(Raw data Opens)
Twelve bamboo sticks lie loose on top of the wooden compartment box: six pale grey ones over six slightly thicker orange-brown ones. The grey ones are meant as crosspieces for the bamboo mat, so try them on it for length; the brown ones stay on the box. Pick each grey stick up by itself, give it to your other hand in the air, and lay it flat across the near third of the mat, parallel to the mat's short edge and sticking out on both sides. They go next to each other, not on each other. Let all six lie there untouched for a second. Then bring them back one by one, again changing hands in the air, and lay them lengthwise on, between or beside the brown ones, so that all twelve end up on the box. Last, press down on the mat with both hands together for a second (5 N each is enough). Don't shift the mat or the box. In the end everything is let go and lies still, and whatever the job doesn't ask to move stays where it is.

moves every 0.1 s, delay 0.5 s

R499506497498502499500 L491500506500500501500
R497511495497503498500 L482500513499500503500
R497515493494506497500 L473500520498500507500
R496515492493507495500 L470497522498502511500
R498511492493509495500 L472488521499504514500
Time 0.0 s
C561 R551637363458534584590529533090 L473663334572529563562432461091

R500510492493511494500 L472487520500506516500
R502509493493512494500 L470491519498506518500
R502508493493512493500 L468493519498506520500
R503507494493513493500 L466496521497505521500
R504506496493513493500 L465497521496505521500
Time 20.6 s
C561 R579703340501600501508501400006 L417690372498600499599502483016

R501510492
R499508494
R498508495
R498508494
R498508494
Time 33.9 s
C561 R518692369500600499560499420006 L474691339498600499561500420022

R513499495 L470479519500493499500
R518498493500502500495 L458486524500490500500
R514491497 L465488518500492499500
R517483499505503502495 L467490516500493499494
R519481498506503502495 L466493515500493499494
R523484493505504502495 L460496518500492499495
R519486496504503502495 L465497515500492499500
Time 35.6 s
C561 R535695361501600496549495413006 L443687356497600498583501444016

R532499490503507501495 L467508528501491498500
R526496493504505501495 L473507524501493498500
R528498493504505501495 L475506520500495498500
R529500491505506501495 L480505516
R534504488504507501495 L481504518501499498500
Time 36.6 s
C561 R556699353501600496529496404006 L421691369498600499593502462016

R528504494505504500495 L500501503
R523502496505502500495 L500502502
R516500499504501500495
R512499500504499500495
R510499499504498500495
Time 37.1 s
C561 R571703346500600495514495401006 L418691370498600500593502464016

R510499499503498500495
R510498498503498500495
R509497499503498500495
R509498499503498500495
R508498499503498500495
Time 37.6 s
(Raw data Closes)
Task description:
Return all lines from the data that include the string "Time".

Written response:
Time 0.0 s
Time 20.6 s
Time 33.9 s
Time 35.6 s
Time 36.6 s
Time 37.1 s
Time 37.6 s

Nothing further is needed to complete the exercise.